Mounir Fatmi — Galerie Yvon Lambert
Très remarqué lors de la Biennale de Venise en 2011, à l’occasion de sa participation à la première exposition pan-arabe The Future of a Promise, Mounir Fatmi le fut également en de plus funestes circonstances lorsqu’en 2012, son œuvre vidéo Technologia fut censuré par quelques fanatiques qui considéraient sa projection de versets coraniques blasphématoire. L’artiste tangérois revient à la galerie Yvon Lambert sans l’ombre d’une polémique et y expose son travail qui ne laisse pourtant guère de répit au sacré.

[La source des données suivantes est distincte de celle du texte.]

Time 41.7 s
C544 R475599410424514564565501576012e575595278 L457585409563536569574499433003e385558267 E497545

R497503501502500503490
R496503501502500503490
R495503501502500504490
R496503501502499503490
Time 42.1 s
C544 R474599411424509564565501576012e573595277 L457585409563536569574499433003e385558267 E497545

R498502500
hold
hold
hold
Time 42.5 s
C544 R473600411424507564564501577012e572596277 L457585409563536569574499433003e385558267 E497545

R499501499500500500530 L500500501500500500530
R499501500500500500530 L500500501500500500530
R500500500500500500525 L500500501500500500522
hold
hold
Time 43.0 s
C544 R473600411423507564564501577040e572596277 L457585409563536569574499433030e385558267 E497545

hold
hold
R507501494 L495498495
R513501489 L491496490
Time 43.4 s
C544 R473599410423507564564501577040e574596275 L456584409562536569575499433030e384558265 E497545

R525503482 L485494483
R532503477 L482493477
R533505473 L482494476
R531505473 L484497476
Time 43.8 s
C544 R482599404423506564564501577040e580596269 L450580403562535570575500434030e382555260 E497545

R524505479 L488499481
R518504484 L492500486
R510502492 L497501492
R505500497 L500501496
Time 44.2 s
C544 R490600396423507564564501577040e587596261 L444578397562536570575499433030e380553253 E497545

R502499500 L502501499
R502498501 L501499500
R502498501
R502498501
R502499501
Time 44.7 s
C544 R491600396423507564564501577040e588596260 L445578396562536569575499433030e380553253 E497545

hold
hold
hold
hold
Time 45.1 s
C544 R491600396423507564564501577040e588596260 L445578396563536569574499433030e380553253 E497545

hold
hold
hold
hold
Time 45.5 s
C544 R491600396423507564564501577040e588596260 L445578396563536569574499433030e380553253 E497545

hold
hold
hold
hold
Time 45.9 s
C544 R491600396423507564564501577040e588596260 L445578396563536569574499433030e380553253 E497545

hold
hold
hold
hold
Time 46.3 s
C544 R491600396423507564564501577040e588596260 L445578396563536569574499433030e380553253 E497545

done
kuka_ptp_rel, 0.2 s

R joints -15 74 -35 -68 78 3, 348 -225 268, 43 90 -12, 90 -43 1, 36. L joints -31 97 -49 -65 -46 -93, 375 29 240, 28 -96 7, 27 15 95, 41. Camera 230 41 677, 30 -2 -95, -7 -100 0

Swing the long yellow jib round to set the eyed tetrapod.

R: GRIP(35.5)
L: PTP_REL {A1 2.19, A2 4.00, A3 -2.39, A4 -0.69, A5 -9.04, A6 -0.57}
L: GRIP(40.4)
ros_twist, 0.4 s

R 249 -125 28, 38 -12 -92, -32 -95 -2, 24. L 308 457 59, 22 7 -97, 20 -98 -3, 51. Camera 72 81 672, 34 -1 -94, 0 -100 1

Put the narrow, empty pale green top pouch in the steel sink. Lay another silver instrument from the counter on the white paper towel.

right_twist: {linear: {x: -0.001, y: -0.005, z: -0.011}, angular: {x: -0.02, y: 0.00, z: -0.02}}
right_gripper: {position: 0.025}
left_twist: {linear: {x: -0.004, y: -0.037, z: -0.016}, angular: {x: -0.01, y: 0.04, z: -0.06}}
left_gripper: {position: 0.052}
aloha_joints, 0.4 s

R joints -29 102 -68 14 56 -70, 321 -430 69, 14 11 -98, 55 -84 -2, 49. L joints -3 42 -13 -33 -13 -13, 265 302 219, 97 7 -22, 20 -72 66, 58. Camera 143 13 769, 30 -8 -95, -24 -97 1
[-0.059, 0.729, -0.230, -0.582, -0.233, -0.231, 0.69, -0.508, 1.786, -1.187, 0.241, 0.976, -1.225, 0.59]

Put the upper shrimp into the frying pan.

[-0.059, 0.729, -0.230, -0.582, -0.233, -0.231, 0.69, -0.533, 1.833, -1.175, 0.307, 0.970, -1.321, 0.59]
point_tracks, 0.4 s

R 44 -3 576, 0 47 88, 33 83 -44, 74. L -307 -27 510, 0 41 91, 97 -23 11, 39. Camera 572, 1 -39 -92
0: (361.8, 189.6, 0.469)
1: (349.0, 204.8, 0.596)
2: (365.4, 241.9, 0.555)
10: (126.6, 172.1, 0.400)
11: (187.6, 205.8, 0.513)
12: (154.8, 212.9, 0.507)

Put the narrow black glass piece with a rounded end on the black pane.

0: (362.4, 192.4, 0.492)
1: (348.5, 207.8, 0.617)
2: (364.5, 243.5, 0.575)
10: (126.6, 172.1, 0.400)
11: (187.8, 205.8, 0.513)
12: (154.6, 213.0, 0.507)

En ouvrant le parcours avec la pièce La Divine Illusion, livres sacrés imprégnés d’encre noire, Mounir Fatmi revient à son sujet de prédilection, le blasphème. Il y a dans cette installation une multiplicité de couches de lecture. Abîmés, les textes sacrés, ouverts en leur milieu sur une tache de Rorschach, sont pourtant installés soigneusement dans une vitrine de verre muséographique. Paradoxe fécond, Mounir Fatmi sacralise ainsi la désacralisation, en l’institutionnalisant. Comme d’autres ont dit en leur temps, il est interdit d’interdire, il faut comprendre ici, il est important de blasphémer. Non pour choquer ou heurter les esprits mais pour asseoir la liberté d’une parole libre autour du sacré. En moderne, en artiste, ainsi se pose-t-il.
Aussi imprime-t-il sur une pluie de néons la sourate 24 du Coran. Analogie à la lumière divine (présence divine en théologie de la lumière occidentale), Jusqu’à preuve du contraire (03) affirme la libre appropriation d’un texte sacré par l’art conceptuel et perceptuel. Façon de dire également que rien n’appartient à quiconque, en art comme ailleurs. Si les œuvres étaient intouchables tels des objets religieux, aucune référence artistique ne serait jamais possible. Duchamp a été mille fois cité, revisité, copié diront certains, et c’est heureux. Point de dépassement duchampien par Bertrand Lavier si les fanatiques s’en mêlaient. Mounir Fatmi libère ainsi les discours pour remettre en circulation l’autonomie des idées. La sculpture Le Paradoxe de l’unicité, à ce titre joue sur le même ressort. En apposant une calligraphie arabe au fameux Rémouleur, encore appelé Aiguiseur de couteaux, de Malévitch, il fait converser le profane et le dogme. Enième biais pour se soustraire à l’injonction de Dieu qui interdit sa représentation. L’idolâtrie, eidolon, « image » ou « représentation », péché dans la religion musulmane interdit en effet toute représentation divine.
Mounir Fatmi, n’a donc ni dieu ni maître, ni idoles comme le rappelle implicitement le titre de l’exposition They were blind, they only saw images. À trop regarder vers la lumière divine, on s’aveugle.